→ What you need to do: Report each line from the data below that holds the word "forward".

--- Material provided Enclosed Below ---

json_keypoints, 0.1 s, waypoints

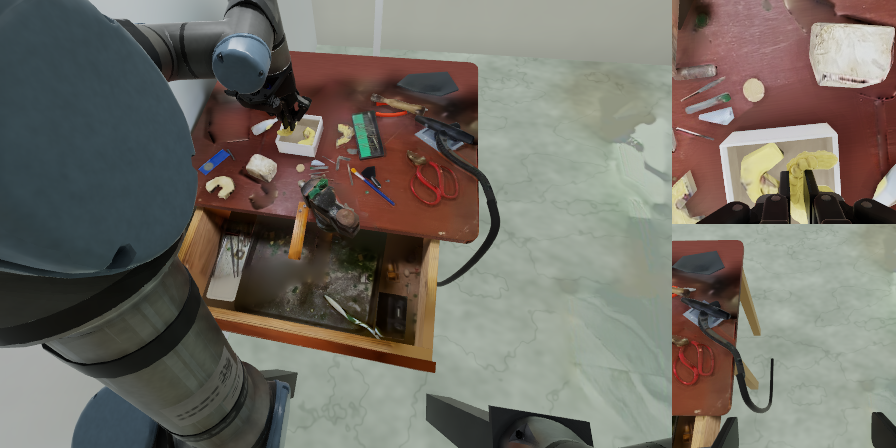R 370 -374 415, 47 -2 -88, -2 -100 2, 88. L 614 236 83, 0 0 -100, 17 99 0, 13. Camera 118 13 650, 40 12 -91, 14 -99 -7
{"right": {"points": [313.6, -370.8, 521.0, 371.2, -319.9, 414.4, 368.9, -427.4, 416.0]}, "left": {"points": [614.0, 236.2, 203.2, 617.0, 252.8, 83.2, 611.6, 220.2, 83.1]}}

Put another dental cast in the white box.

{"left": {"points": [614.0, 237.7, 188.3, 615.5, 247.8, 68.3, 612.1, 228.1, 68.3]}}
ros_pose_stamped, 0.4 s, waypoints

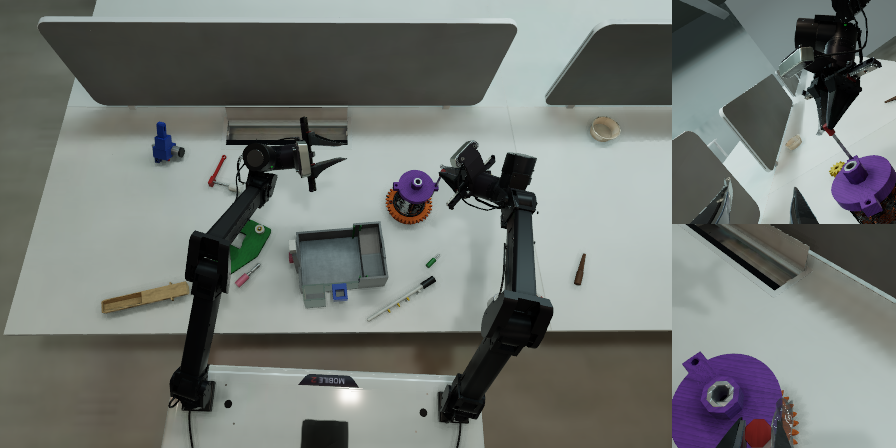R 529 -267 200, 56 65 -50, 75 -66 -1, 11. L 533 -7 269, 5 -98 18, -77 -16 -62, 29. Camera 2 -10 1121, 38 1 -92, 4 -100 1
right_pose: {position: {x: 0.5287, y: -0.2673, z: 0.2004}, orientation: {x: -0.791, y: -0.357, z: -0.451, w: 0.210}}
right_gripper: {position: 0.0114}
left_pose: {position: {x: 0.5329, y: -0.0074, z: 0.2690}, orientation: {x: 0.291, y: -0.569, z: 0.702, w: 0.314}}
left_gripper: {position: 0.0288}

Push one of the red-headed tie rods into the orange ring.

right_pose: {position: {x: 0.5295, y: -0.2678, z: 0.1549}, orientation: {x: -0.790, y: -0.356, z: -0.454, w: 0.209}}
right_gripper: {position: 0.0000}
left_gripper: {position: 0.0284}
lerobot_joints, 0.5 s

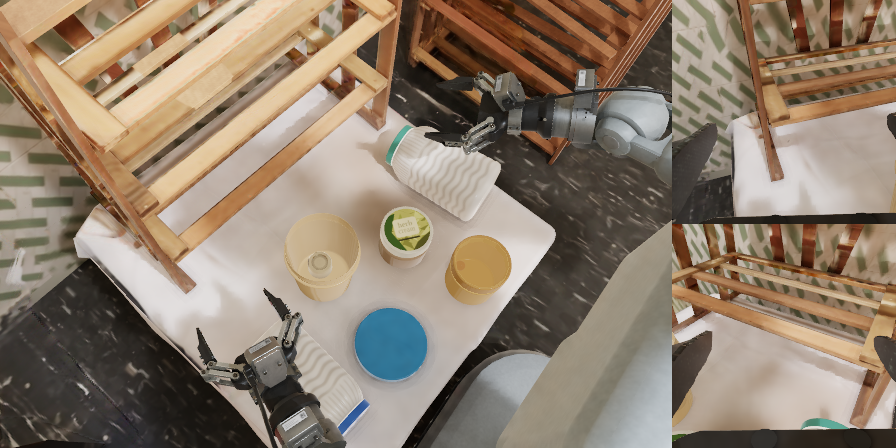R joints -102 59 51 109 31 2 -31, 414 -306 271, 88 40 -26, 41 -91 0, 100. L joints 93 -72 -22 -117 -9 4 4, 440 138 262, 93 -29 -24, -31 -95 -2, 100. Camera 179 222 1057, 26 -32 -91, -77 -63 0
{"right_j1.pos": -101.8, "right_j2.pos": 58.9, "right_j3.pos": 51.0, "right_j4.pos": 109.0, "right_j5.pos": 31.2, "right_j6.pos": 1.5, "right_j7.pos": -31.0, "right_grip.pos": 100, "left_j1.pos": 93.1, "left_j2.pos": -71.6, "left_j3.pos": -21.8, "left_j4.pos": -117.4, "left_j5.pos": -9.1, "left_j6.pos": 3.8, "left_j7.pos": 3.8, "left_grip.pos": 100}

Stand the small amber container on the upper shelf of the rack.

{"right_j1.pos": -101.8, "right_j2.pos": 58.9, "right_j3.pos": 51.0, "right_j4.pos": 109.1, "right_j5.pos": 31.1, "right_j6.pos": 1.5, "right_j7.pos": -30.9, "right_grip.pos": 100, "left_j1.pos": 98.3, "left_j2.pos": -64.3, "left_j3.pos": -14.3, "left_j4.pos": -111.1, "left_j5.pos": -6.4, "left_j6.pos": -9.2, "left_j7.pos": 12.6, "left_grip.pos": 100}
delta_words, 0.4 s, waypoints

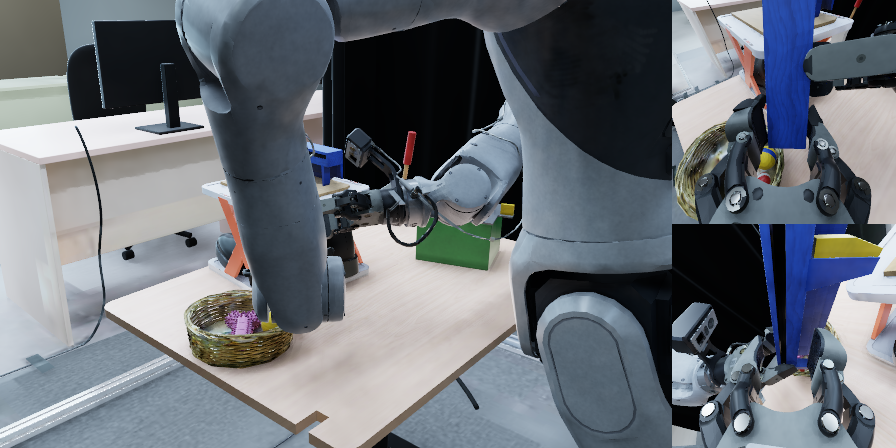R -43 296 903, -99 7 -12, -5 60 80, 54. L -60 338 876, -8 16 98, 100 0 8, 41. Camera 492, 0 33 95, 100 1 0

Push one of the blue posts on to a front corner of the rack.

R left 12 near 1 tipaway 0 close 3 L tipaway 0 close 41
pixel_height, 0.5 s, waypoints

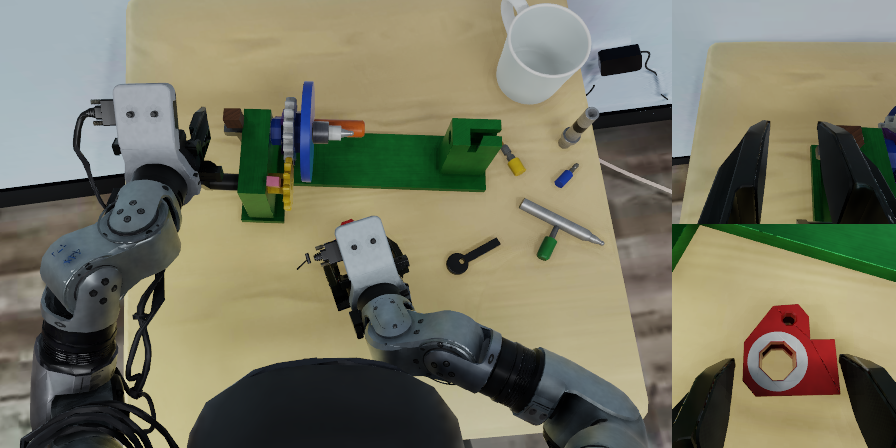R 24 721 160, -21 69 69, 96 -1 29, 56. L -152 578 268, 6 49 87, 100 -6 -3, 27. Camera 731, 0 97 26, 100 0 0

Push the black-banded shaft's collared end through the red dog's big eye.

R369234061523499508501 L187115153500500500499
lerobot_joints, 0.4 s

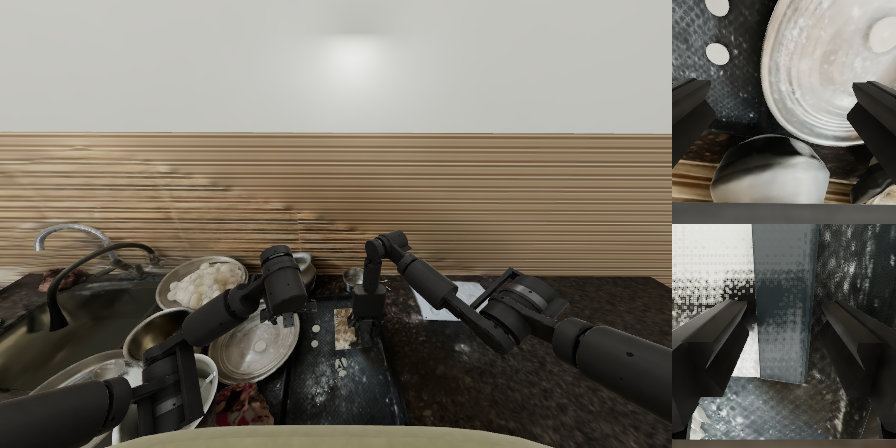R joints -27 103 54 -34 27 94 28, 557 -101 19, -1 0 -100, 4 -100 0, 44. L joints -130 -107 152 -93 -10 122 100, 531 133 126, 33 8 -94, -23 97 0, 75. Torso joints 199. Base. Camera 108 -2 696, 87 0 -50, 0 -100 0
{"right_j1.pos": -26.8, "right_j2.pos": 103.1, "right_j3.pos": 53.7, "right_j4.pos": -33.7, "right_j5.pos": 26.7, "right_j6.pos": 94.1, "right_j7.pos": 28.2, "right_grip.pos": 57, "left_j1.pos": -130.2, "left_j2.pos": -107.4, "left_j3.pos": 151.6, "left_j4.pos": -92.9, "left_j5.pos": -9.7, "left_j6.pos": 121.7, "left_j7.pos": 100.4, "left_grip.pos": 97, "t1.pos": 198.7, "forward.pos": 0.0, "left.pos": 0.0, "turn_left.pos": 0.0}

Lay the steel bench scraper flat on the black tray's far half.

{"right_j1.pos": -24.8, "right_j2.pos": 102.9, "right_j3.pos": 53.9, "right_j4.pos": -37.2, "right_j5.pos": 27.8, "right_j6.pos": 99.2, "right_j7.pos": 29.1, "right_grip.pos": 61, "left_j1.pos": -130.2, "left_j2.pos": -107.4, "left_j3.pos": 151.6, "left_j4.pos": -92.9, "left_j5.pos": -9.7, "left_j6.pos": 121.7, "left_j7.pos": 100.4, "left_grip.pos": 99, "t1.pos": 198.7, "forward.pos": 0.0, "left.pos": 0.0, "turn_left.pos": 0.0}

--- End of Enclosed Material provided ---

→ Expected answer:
{"right_j1.pos": -26.8, "right_j2.pos": 103.1, "right_j3.pos": 53.7, "right_j4.pos": -33.7, "right_j5.pos": 26.7, "right_j6.pos": 94.1, "right_j7.pos": 28.2, "right_grip.pos": 57, "left_j1.pos": -130.2, "left_j2.pos": -107.4, "left_j3.pos": 151.6, "left_j4.pos": -92.9, "left_j5.pos": -9.7, "left_j6.pos": 121.7, "left_j7.pos": 100.4, "left_grip.pos": 97, "t1.pos": 198.7, "forward.pos": 0.0, "left.pos": 0.0, "turn_left.pos": 0.0}
{"right_j1.pos": -24.8, "right_j2.pos": 102.9, "right_j3.pos": 53.9, "right_j4.pos": -37.2, "right_j5.pos": 27.8, "right_j6.pos": 99.2, "right_j7.pos": 29.1, "right_grip.pos": 61, "left_j1.pos": -130.2, "left_j2.pos": -107.4, "left_j3.pos": 151.6, "left_j4.pos": -92.9, "left_j5.pos": -9.7, "left_j6.pos": 121.7, "left_j7.pos": 100.4, "left_grip.pos": 99, "t1.pos": 198.7, "forward.pos": 0.0, "left.pos": 0.0, "turn_left.pos": 0.0}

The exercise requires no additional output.